За год до прихода Черной смерти между Англией и Францией разразилась война, но вместо того, чтобы заключить перемирие хотя бы на время, пока бушует пандемия, они продолжали сражаться. Фактически они сражались 116 лет, обрекая своих людей на бедность и скудное питание, что повышало их восприимчивость к болезням. Сейчас это рассматривалось бы как преступление.
Черной смерти помогали война, паника и даже погода, но не было у нее лучшего союзника, чем человеческая тупость. Иногда можно удивляться, как это наш вид вообще до сих пор жив. Не без помощи, уверяю вас.
23
«Moral Hazard»[56]
Я еще не приняла решения, но мои руки были спокойны.
Я находилась здесь, в ночном клубе, уже больше трех часов, ни разу за все это время не испытав потребности барабанить пальцами или прикасаться ко лбу. Ритм вселенной как будто замер в эти моменты перед игрой, и подстраиваться к нему не было необходимости.
Клуб находился в конце длинной улочки в районе, где производят мясные консервы. Никакого мусора, стены разрисованы гигантскими фресками и граффити. Я прошла внутрь через огромную погрузочную платформу, грузовики с грохотом въезжали туда один за другим, ожидая разгрузки.
Внутри пространство было больше трехсот футов от сцены до задней стены, эхо лениво гуляло по залу, отставая почти на целую секунду — два удара на сто двадцать ударов в минуту. Бесполезно для игры, но замечательно для меня. Мне нравилось мое импровизированное эхо с этой группой, нравилось контролировать хоть что-нибудь. Мои видения, мои эмоции, даже узоры моей игры — все, казалось, выскакивало непрошеным прямо из воздуха, но, по крайней мере, эхорезонаторы повиновались мне.
Астор Михаэле попросил меня прийти пораньше, чтобы проверить звук и дать возможность инженерам приспособиться к моим ведрам для краски. Я принесла тридцать шесть штук, чтобы разложить их в восемь пирамид, плюс особые ведра: необычного размера и толщины, а одно даже с трещиной, которое издавало жужжание.
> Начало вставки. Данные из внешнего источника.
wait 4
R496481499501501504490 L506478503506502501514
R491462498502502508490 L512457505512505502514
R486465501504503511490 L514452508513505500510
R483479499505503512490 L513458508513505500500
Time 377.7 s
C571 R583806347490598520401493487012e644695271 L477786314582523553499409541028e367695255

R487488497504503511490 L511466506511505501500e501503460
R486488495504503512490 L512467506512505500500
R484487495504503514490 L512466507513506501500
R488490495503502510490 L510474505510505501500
В отличие от Перл, инженеры поблагодарили меня за то, что от моего пульта к их я протянула всего два канала связи. Этим вечером им предстояло обслужить четыре группы — и в каждой имелся собственный набор из основного трио, баса, устройств звуковых эффектов и регуляторов уровня громкости; конечно, им хотелось, чтобы все было как можно проще. Они позволили мне находиться рядом, пока проверяли звук, а потом липкой лентой закрепляли ноты на огромном микшерном пульте клуба. Сбоку из него отходил целый клубок кабелей, помеченных разными цветами по принадлежности к каждой из четырех групп.
Я все еще наблюдала за их работой, когда почувствовала за спиной присутствие Астора Михаэлса.
— Мисс Джонс, — сказал он, держа в руке пачку бумаг.
— Я предпочитаю — Алана Рей. Он улыбнулся.
— Прости за официальный тон, но нам нужно оформить коммерческую сделку. — Он зашелестел бумагами, и воздух пошел рябью. — Ты единственная, кто до сих пор не поставил свою подпись. Может, у тебя проблемы с письменной речью?
— Лучшая в классе. Далеко обгоняла всех остальных.
— Ну и прекрасно. — Он вытащил толстую авторучку. — Уверен, твоя подпись будет более разборчива, чем Захлера — или его матери, если уж на то пошло.
Барабанщик на сцене начал долгий пассаж, проверяя всю свою установку. Звук фазировался и искажался, пока инженеры осуществляли свою настройку. Несколько мгновений мы оба молчали.
Потом барабанная дробь смолкла, и Астор Михаэле разложил контракты на микшерном пульте.
— Итак?
Я смотрела на них, на эти тщательно подобранные, мелкими буквами отпечатанные слова. Пока я читала контракт, он сплетался в моем сознании в клубок, пронумерованные параграфы с перекрестными ссылками обвивали друг друга, словно тема фуги.